The basic cost factors for all Disability products are; 1) when will the benefits begin, 2) how long will the benefits last, and 3) how much benefits are being paid. The longer before benefits begin, the less expensive; the longer benefits are payable, the more expensive.
Short Term Disability –
Short term disability (STD) insurance covers accidents and sickness that result in a short term or temporary disability. It is normally purchased as a group product but can be offered through payroll deduction (Aflac, etc.).
For group short term disability insurance, there are two categories for when benefits begin; accident and sickness. Normally the waiting period is the same for both but it can be different (i.e. 1st day accident, 8th day sickness). Again, the longer before benefits start, the cheaper the coverage will be. Most often the STD corresponds with the sick pay policy of the employer. Most typically we see 7 or 14 day waiting periods.
How long benefits are payable is another factor of cost. If an employer has a long term disability (LTD) plan, the STD dovetails or coincides with the waiting period for the LTD. Benefits can last up to 2 years down to 2 weeks. When put together with LTD, we typically see either 90 or 180 days of benefits for the STD and then LTD picking up after that. If there is no LTD benefit, the STD usually stretches to 6 months to 1 year and in some cases, 2 years.
In group STD, the amount you can get as a benefit is always limited to 60% of your salary with a weekly cap. The weekly cap is usually $500. The larger the group, the higher the cap will be. The benefits are taxable income to the employee and the premium is deductible to the employer.
Long Term Disability –
In most group scenarios, LTD kicks in when STD benefits end. If there are no STD benefits, the typical waiting period is 90 or 180 days. You can get 365 day and 730 day waiting periods on policies also.
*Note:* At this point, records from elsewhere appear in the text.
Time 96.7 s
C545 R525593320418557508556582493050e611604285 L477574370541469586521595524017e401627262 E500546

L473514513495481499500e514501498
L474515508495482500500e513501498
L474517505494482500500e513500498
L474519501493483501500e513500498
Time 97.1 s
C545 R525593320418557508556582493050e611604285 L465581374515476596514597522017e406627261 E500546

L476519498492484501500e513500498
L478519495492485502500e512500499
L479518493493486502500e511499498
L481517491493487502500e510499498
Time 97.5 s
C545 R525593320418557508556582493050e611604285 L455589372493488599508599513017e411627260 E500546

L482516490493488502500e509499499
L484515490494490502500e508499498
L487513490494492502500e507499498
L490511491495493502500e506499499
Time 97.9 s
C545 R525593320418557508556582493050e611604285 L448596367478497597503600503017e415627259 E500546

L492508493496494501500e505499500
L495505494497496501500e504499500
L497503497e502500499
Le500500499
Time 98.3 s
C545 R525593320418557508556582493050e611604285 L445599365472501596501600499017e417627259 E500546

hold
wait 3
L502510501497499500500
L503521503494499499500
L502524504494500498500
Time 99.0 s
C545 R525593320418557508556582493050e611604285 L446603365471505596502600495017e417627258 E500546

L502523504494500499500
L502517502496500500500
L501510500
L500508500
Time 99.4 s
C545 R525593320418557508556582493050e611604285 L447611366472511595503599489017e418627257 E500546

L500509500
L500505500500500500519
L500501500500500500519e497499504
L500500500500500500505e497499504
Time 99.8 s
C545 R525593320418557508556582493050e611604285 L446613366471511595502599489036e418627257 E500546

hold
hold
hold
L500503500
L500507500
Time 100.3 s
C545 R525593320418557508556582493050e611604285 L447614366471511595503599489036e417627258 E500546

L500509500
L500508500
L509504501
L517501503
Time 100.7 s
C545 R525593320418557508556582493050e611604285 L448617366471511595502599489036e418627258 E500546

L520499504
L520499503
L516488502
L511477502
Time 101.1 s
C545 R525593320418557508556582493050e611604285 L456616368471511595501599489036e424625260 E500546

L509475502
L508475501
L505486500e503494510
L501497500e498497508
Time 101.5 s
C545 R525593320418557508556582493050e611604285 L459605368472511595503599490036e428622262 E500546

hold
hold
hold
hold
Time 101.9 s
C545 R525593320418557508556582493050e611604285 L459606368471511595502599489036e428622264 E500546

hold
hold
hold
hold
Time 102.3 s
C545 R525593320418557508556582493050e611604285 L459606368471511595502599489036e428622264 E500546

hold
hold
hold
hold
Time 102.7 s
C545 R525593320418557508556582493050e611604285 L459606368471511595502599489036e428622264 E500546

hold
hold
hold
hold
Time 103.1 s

Long term disability lasts for greater than 2 years. It can be 5 years, to age 65, to age 67 or lifetime. Again, the longer the benefits last, the more expensive it is. Group coverage is limited to 60% of your salary with a monthly cap. The cap is specific to the type and size of group. In most cases the cap is $5,000/month.
The benefits paid through group LTD are taxable to the employee and the premium is deductible to the employer. This often creates a problem because the employee is taxed on the benefits which are 60% of their previous pay, which, after taxes, works to about 40% coverage.
This is remedied by buying individual coverage to supplement the group coverage. This coverage can be employee paid or employer paid and charged to the employee as income. This way the benefits are received tax free, making up the difference.
The downside to individual coverage is that it is becoming increasingly difficult to qualify for and takes a long time to get issued. The upside is that the definitions and terms of an individual contract are usually superior to a group contract.
Business Overhead Coverage –
Business overhead coverage (BOE) is a tax deductible expense to the employer. It provides coverage on the owner to pay the expenses to keep the doors open while the owner is disabled. It pays for rent, salaries, utilities, subscriptions; basically all the overhead of running a business. This coverage gives the owner the opportunity to have a business to come back to or give them enough time to sell or wind down the business.
BOE is only written on an individual basis and is subject to the owner being able to qualify. Most contracts are written as a reimbursement contract meaning the insurance company reimburses the company after a bill had been paid. The insurance company does not just give the business cash to use any way it wants.